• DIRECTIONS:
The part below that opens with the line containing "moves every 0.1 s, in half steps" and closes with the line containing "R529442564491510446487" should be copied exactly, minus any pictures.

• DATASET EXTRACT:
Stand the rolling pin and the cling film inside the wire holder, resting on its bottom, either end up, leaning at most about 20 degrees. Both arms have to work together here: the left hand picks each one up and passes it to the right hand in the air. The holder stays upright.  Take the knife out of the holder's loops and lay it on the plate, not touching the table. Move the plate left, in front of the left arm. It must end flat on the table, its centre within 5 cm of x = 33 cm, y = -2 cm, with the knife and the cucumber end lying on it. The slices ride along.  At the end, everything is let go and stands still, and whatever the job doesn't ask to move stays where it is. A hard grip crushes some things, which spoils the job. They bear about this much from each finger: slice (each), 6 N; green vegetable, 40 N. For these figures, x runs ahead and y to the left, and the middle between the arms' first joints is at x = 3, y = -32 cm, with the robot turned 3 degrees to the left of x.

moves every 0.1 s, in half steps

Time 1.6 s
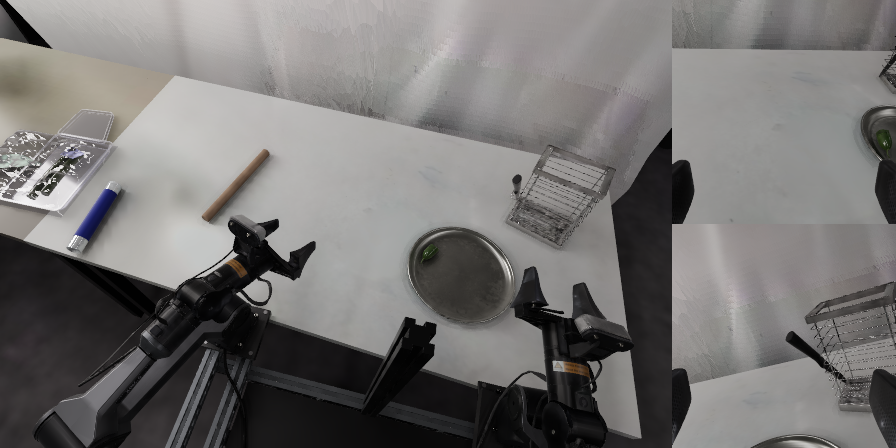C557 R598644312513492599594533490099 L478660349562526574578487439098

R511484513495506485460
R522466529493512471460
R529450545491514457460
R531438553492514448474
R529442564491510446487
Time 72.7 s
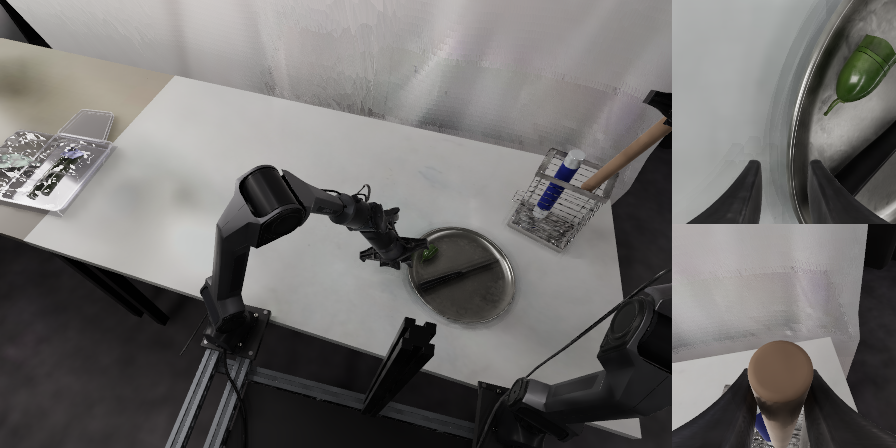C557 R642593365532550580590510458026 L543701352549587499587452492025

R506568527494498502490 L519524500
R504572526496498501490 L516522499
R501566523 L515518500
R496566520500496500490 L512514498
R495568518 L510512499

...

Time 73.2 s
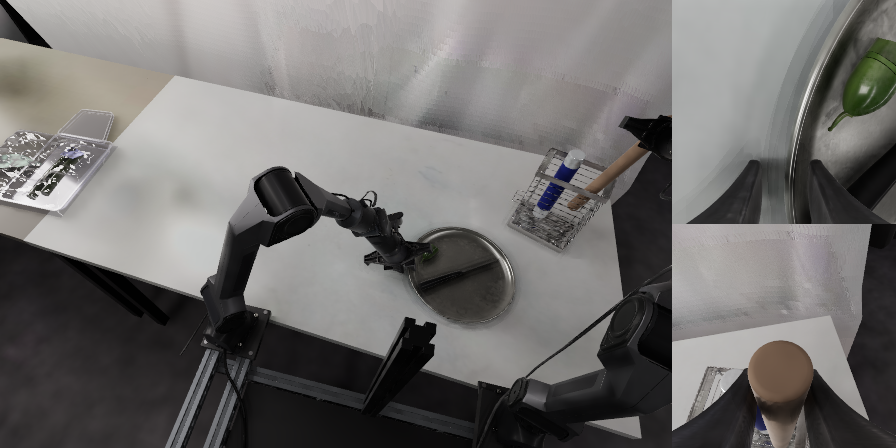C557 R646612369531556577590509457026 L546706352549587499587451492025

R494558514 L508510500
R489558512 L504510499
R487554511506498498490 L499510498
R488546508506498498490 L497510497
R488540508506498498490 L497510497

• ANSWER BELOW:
moves every 0.1 s, in half steps

Time 1.6 s
C557 R598644312513492599594533490099 L478660349562526574578487439098

R511484513495506485460
R522466529493512471460
R529450545491514457460
R531438553492514448474
R529442564491510446487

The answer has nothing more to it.